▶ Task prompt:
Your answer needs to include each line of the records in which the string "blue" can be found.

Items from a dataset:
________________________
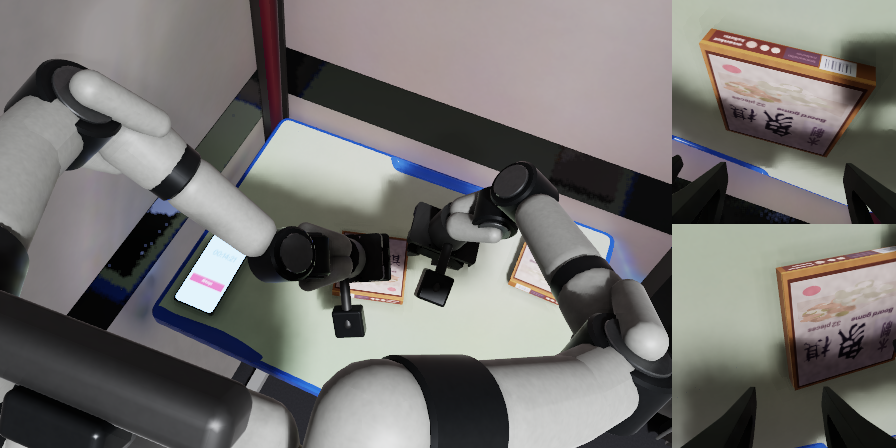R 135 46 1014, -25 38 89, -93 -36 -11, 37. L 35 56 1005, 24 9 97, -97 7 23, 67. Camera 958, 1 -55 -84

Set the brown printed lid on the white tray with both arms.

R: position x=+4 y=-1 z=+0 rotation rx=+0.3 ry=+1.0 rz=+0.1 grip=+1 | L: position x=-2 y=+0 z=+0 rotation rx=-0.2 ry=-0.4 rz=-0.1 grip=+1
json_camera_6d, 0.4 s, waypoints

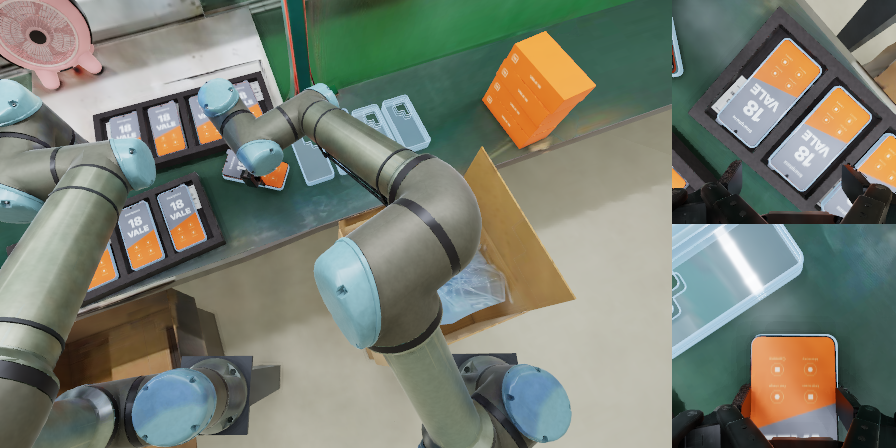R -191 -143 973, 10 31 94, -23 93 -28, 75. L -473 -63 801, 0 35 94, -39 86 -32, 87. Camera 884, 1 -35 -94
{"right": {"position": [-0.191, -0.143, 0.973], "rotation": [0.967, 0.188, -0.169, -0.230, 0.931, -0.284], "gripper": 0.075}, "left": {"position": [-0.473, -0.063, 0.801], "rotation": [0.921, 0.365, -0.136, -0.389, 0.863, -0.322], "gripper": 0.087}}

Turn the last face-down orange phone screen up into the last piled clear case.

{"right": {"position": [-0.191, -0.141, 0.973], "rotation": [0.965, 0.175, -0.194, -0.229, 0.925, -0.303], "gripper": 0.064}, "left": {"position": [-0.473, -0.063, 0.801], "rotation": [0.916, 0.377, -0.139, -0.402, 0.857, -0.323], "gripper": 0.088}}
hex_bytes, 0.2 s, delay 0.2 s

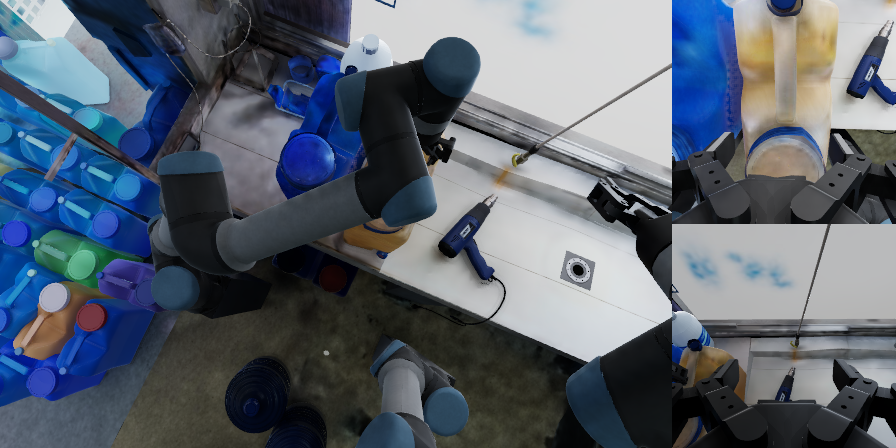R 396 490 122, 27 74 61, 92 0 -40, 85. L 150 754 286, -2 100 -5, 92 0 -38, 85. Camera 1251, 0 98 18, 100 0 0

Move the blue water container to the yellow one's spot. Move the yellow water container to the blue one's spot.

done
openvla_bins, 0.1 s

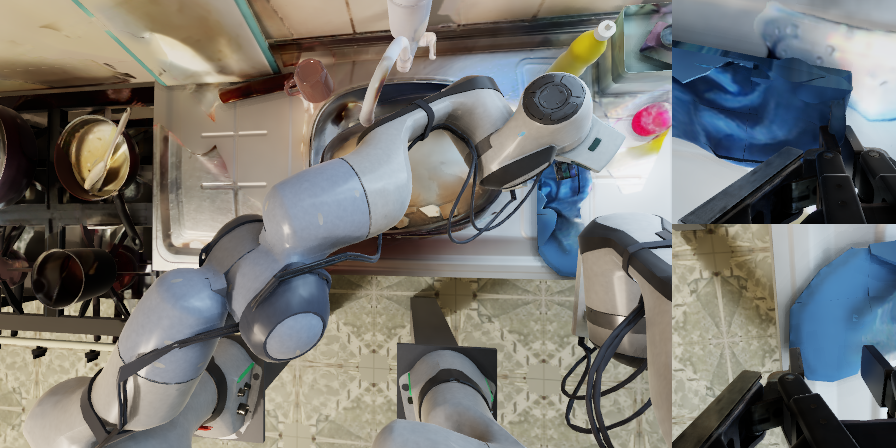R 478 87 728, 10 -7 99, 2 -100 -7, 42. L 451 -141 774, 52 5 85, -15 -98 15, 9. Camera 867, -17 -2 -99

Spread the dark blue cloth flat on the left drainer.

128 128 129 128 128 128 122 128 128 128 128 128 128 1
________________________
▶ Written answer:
Move the blue water container to the yellow one's spot. Move the yellow water container to the blue one's spot.
Spread the dark blue cloth flat on the left drainer.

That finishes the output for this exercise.